Hat ein Baby also unterschiedliche Geschlechtsmerkmale, werden die Genitalien chirurgisch oder hormonell an die männliche oder weibliche Norm angepasst, wie der Lesben- und Schwulenverband (LSVD) schreibt. Und das teils schon früh nach der Geburt.
"Es handelt sich um medizinisch nicht notwendige, oft rein kosmetische Eingriffe, die der Zuweisung eines eindeutigen Geschlechts dienen und damit auf einem falschen binären Geschlechterverständnis beruhen", schreibt der Verband auf seiner Website.
"Diese Behandlungen können nachweislich zu massiven Einschränkungen der Funktionalität der Geschlechtsorgane und der sexuellen Empfindsamkeit der betroffenen Personen sowie traumatischen psychischen Folgen führen." In Deutschland sind entsprechende Operationen erst seit 2021 weitgehend verboten.

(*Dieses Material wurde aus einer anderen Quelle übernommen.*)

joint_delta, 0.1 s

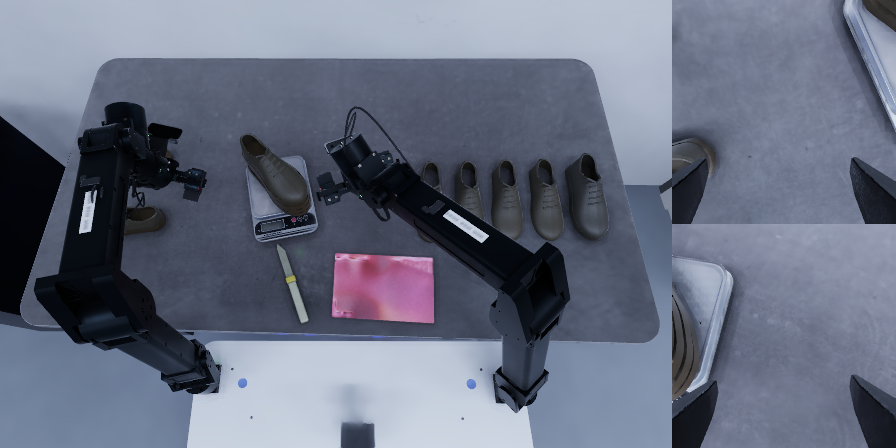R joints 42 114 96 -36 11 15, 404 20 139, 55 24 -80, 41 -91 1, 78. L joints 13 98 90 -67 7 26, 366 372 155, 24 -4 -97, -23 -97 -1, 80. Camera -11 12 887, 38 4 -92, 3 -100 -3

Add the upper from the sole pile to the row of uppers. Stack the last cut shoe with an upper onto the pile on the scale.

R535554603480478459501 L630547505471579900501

Die Vereinten Nationen haben nun entschieden, dass der Hohe Kommissar der UN für Menschenrechte einen Bericht über die Situation von inter* Menschen anfertigen soll. Den fertigen Bericht will der Menschenrechtsrat in einer Sitzung im September 2025 diskutieren, wie "queer.de" berichtet.
Demnach wurde die Resolution mit 24 zu 0 Stimmen beschlossen, es gab 23 Enthaltungen. Deutschland sowie alle EU-Mitgliedsstaaten stimmten dafür. Länder wie China, die Vereinigten Arabischen Emirate oder Georgien, deren Gesetzeslagen als queerfeindlich gelten, enthielten sich.
Die "International Lesbian Gay Bisexual Trans and Intersex Association" (ILGA), in der sich mehr als 1900 globale Organisationen queeren Menschenrechten verschrieben haben, begrüßte die UN-Resolution: "Diese Resolution ist ein weiterer Meilenstein bei der Anerkennung der Rechte von inter Menschen durch internationale Organisationen", heißt es in einem Statement.
Die UN-Resolution bezeichnet keine Gesetzesneuerung, sondern ist eine Aufforderung an die Mitgliedsstaaten.